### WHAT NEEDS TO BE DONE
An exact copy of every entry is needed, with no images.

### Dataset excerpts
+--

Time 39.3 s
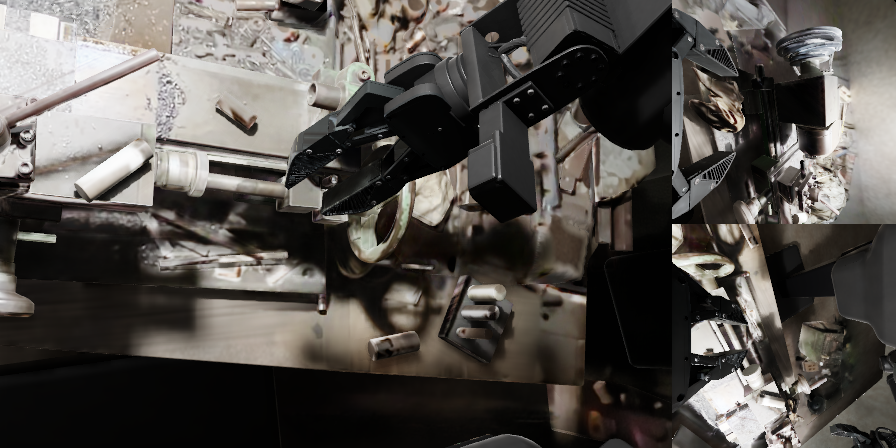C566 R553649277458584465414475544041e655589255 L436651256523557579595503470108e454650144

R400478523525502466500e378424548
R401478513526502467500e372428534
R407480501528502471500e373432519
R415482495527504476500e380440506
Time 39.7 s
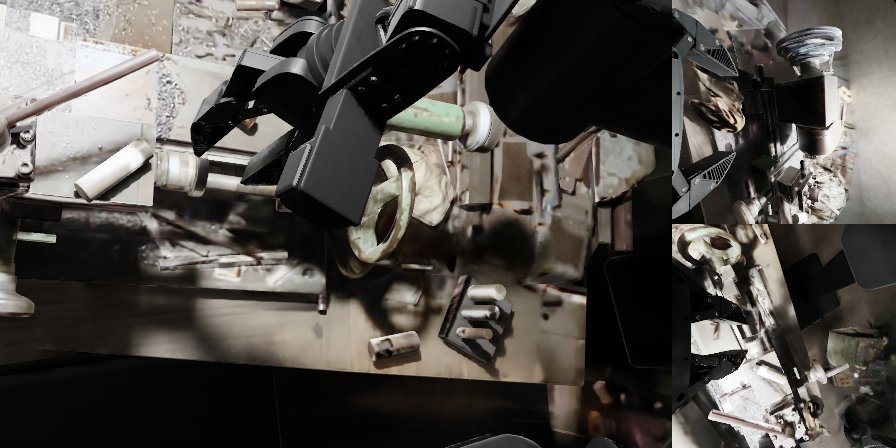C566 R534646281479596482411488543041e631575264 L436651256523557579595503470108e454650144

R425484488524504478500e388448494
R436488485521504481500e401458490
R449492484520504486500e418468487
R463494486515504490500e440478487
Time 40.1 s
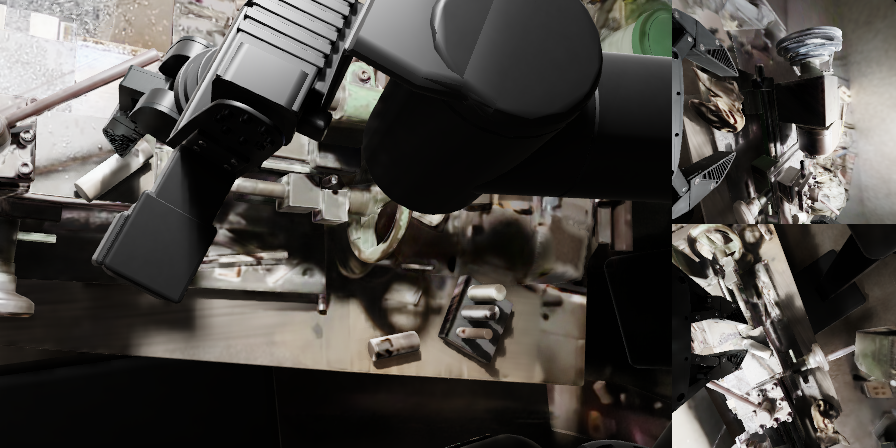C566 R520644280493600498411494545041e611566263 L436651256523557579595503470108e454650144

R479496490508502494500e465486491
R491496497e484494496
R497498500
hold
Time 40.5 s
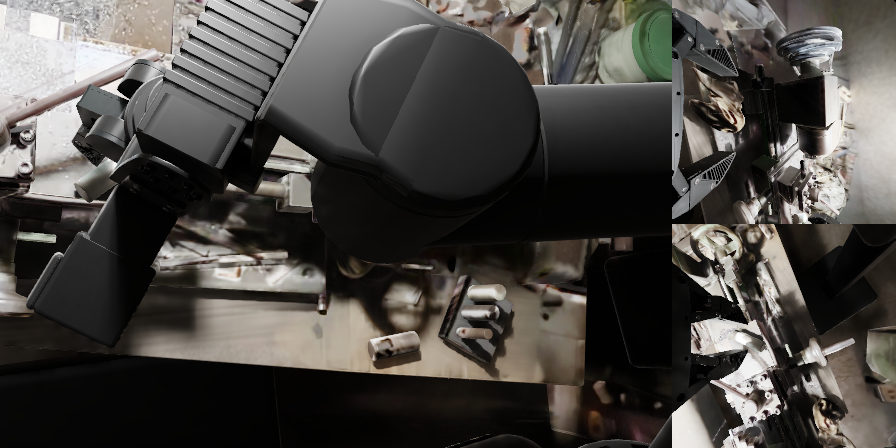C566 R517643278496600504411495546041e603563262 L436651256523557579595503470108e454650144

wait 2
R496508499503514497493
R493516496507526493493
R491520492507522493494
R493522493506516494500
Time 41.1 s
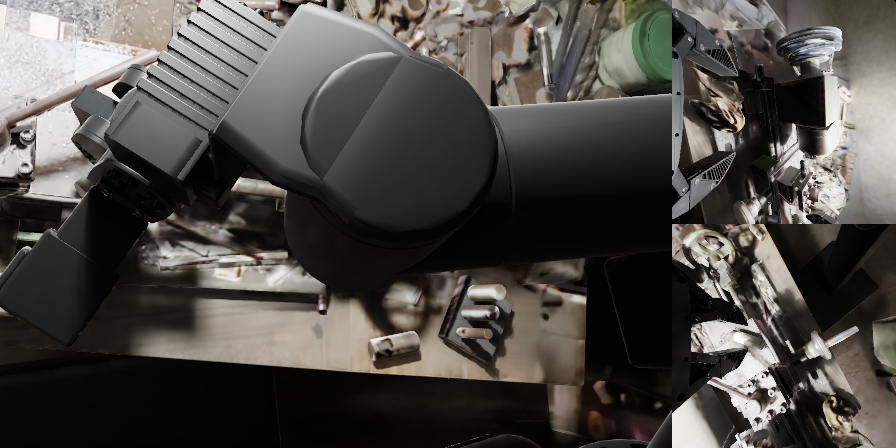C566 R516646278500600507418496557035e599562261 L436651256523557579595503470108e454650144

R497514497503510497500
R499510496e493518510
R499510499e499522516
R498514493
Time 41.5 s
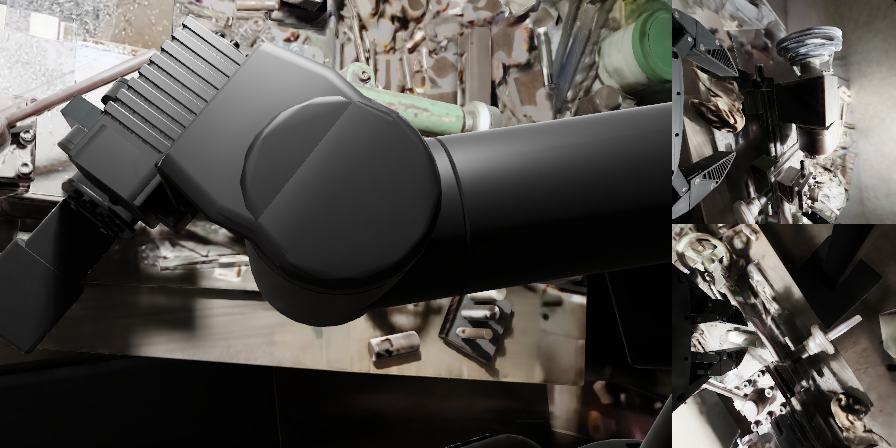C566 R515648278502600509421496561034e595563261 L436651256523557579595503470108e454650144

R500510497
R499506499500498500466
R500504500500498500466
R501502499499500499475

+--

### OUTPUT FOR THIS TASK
Time 39.3 s
C566 R553649277458584465414475544041e655589255 L436651256523557579595503470108e454650144

R400478523525502466500e378424548
R401478513526502467500e372428534
R407480501528502471500e373432519
R415482495527504476500e380440506
Time 39.7 s
C566 R534646281479596482411488543041e631575264 L436651256523557579595503470108e454650144

R425484488524504478500e388448494
R436488485521504481500e401458490
R449492484520504486500e418468487
R463494486515504490500e440478487
Time 40.1 s
C566 R520644280493600498411494545041e611566263 L436651256523557579595503470108e454650144

R479496490508502494500e465486491
R491496497e484494496
R497498500
hold
Time 40.5 s
C566 R517643278496600504411495546041e603563262 L436651256523557579595503470108e454650144

wait 2
R496508499503514497493
R493516496507526493493
R491520492507522493494
R493522493506516494500
Time 41.1 s
C566 R516646278500600507418496557035e599562261 L436651256523557579595503470108e454650144

R497514497503510497500
R499510496e493518510
R499510499e499522516
R498514493
Time 41.5 s
C566 R515648278502600509421496561034e595563261 L436651256523557579595503470108e454650144

R500510497
R499506499500498500466
R500504500500498500466
R501502499499500499475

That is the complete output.